Каково бы ни было достоинство этих рельефов, нет сомнения, что они справедливо представляют один из самых интересных моментов в истории современного искусства. Готическое вдохновение иссякло; ранний тосканский стиль Пизано был исчерпан; Микеланджело был еще далеко, а обилие классических моделей не подавило оригинальность. Скульпторы школы Гиберти и Донателло, представленные в этой церкви, были по сути живописны, предпочитая низкий рельеф высокому, а рельеф в целом — отдельным фигурам. Их стиль, подобно стилю Боярдо в поэзии, Боттичелли в живописи, специфичен для Италии середины XV века. Средневековые стандарты вкуса уступали место классическим, христианское чувство — языческому; однако подражание античности не зашло так далеко, чтобы стереть спонтанность художника, и оставалось достаточно христианского чувства, чтобы окрасить воображение в тона серьезного и сладостного романтизма. Скульптор обладал мастерством и умением выразить малейший оттенок мысли со свободой, духом и точностью. И все же его работа не выказывала признаков условности, никакого следования предписанным правилам. Каждый контур, каждая складка драпировки, каждая поза были наполнены, по крайней мере для ума самого художника, смыслом. Несмотря на свой символизм, то, что он создавал, никогда не было механически фигуративным, но было одарено независимостью собственной красоты, жизненно важной силой вдохнутого духа жизни.
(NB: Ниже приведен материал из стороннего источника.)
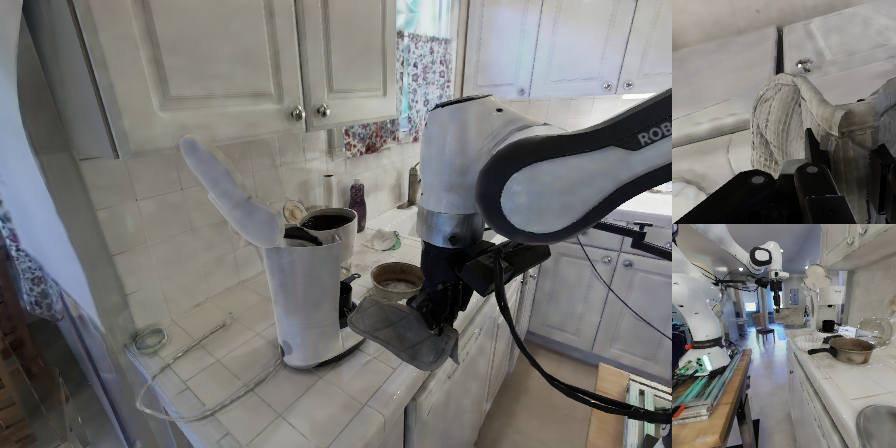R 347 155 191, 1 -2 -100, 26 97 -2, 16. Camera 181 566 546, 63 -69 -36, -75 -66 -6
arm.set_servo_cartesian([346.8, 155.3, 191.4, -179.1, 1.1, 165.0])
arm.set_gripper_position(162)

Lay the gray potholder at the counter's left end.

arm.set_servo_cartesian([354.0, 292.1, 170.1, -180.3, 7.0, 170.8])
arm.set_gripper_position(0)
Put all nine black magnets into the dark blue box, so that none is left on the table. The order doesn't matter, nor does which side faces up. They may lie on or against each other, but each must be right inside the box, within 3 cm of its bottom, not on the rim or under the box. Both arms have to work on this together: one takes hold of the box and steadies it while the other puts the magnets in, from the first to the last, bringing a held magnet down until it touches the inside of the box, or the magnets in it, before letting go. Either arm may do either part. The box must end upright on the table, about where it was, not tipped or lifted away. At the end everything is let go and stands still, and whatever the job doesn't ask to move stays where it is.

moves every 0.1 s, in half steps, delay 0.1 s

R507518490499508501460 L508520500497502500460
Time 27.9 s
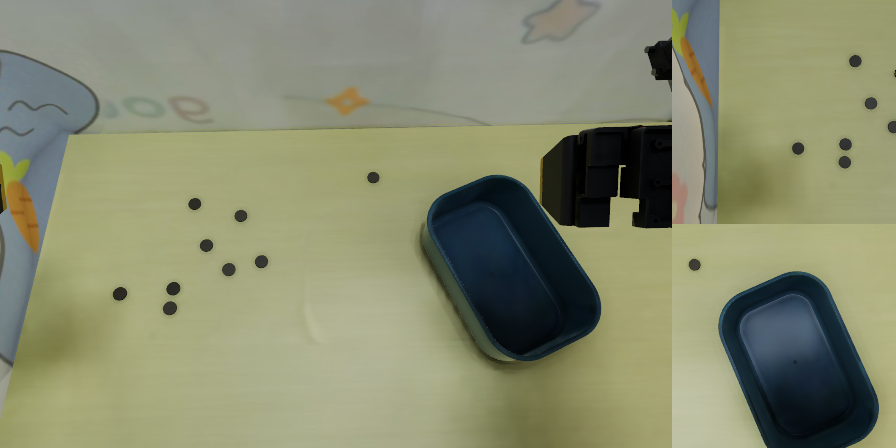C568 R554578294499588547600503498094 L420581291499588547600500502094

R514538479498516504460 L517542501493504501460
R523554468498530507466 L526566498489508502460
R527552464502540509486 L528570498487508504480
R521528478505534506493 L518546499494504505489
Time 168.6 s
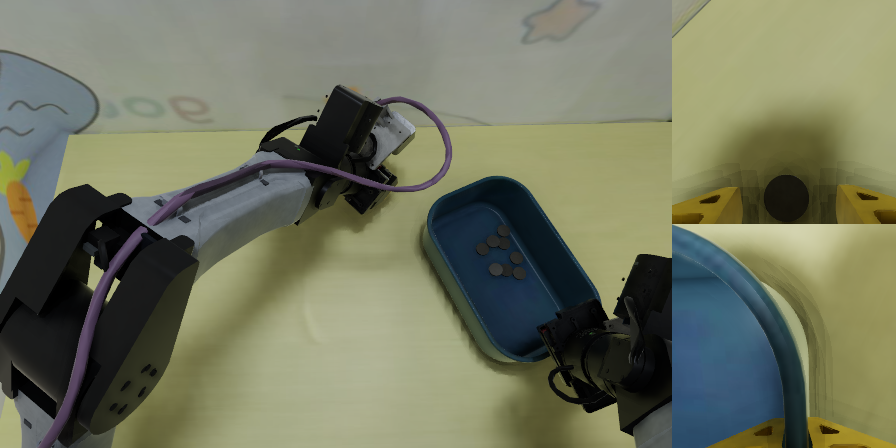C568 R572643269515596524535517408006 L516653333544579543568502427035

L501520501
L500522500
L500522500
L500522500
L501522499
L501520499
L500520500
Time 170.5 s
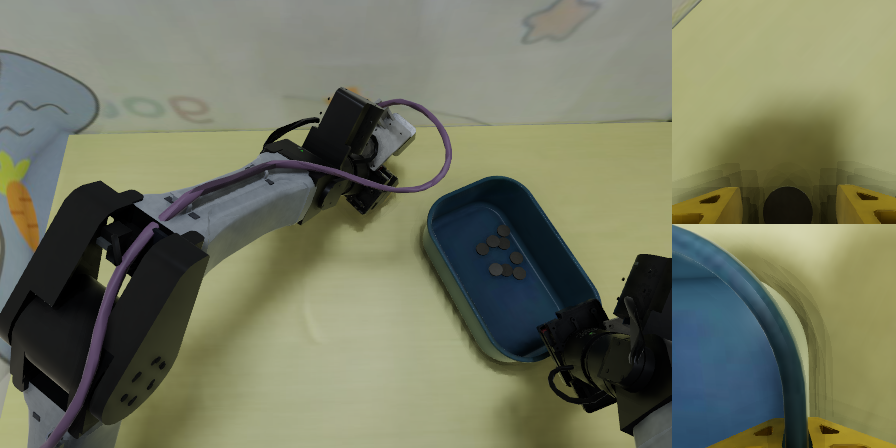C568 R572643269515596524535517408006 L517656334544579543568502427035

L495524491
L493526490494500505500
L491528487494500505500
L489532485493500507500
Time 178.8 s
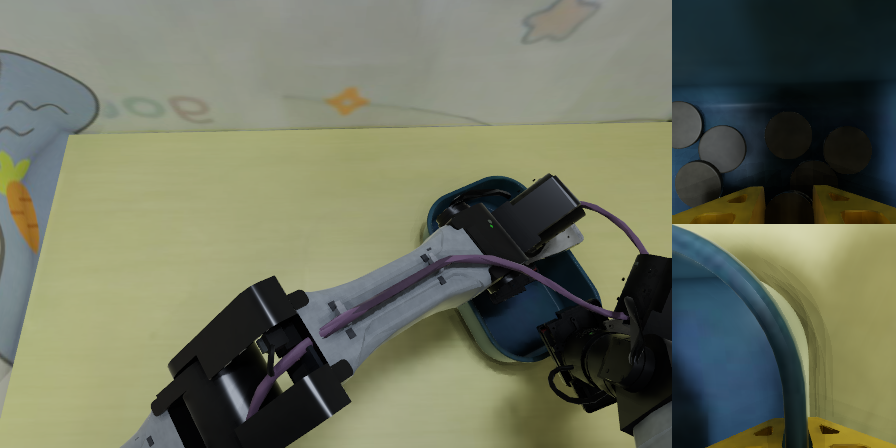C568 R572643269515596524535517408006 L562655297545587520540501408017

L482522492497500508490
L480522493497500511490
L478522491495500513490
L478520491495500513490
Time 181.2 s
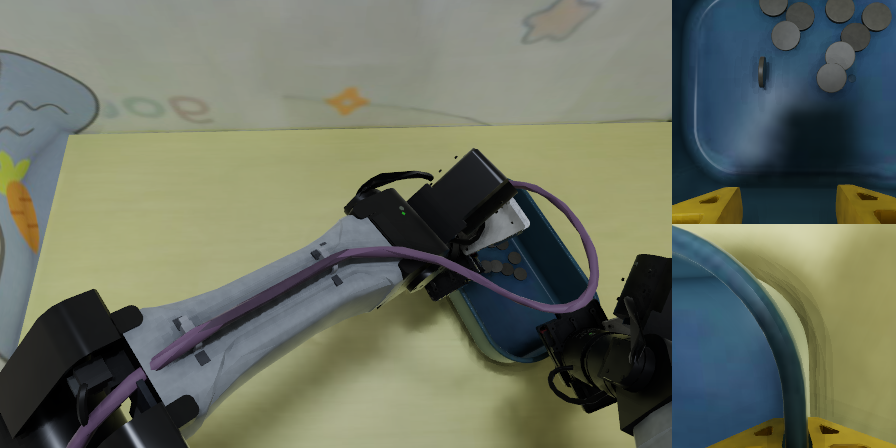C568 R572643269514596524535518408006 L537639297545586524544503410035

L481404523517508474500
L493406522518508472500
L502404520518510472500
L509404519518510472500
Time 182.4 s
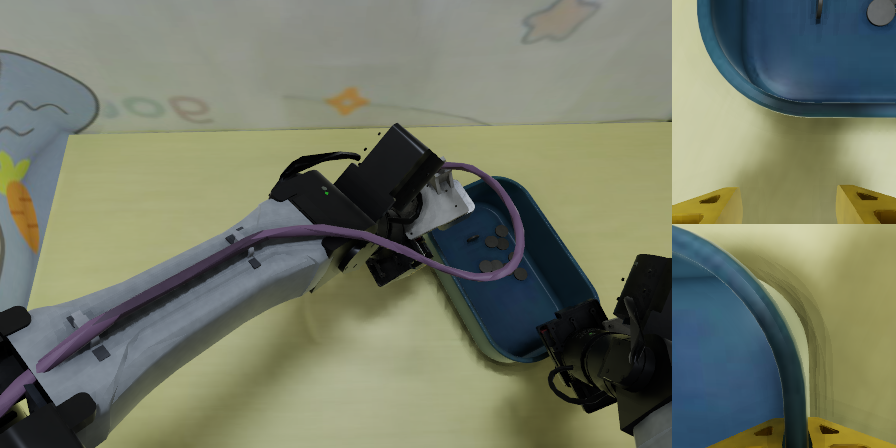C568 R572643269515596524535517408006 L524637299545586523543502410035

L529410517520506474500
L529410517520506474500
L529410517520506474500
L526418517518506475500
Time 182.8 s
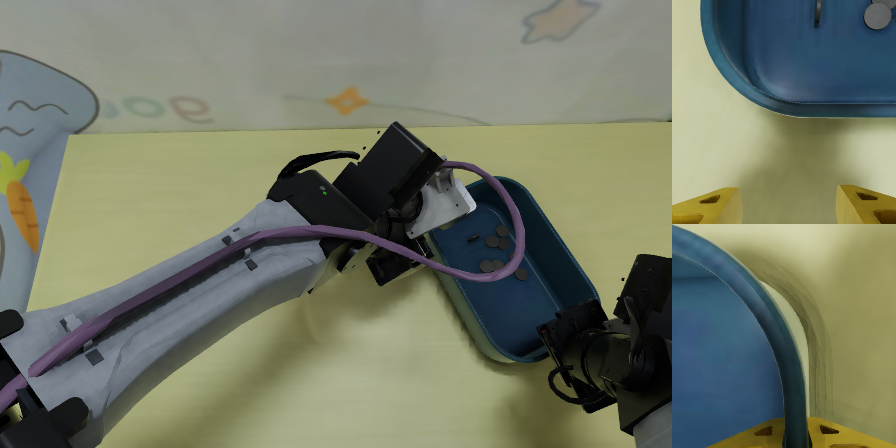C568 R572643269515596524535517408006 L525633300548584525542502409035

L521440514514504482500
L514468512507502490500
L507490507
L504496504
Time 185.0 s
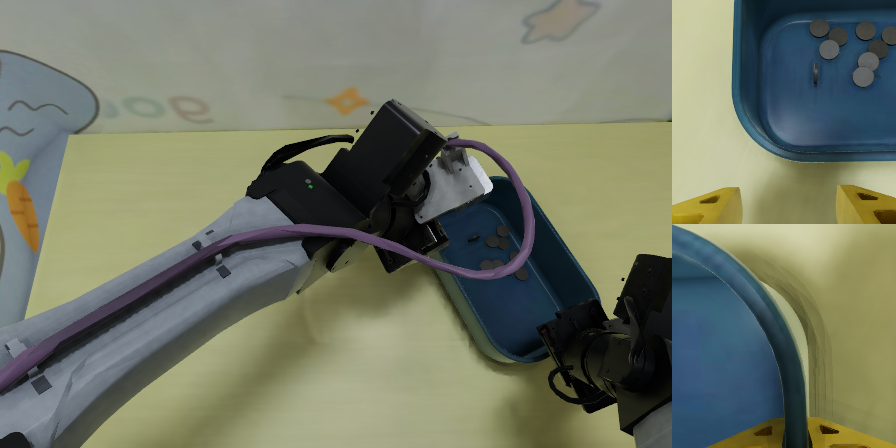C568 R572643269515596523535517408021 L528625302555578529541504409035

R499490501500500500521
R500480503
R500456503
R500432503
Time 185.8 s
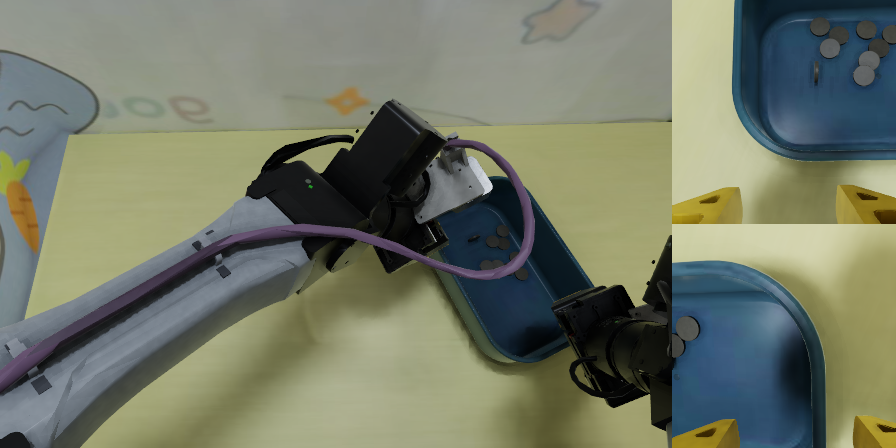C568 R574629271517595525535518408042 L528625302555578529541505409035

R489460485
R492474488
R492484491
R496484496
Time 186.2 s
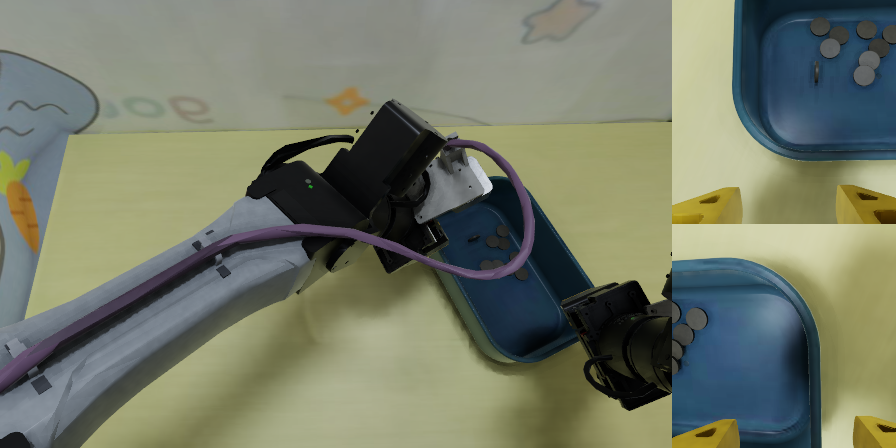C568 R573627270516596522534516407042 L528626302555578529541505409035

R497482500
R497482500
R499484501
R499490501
Это был счастливый момент, когда искусство достигло сознания, а художник еще не стал самосознательным. Рука и мозг тогда действительно работали вместе для порождения новых форм грации, а не для повторения старых моделей или изобретения странного и поразительного. «Деликатный, сладостный и пленительный» — хорошие прилагательные, чтобы выразить эффект, производимый на ум созерцанием даже средней работы этого периода.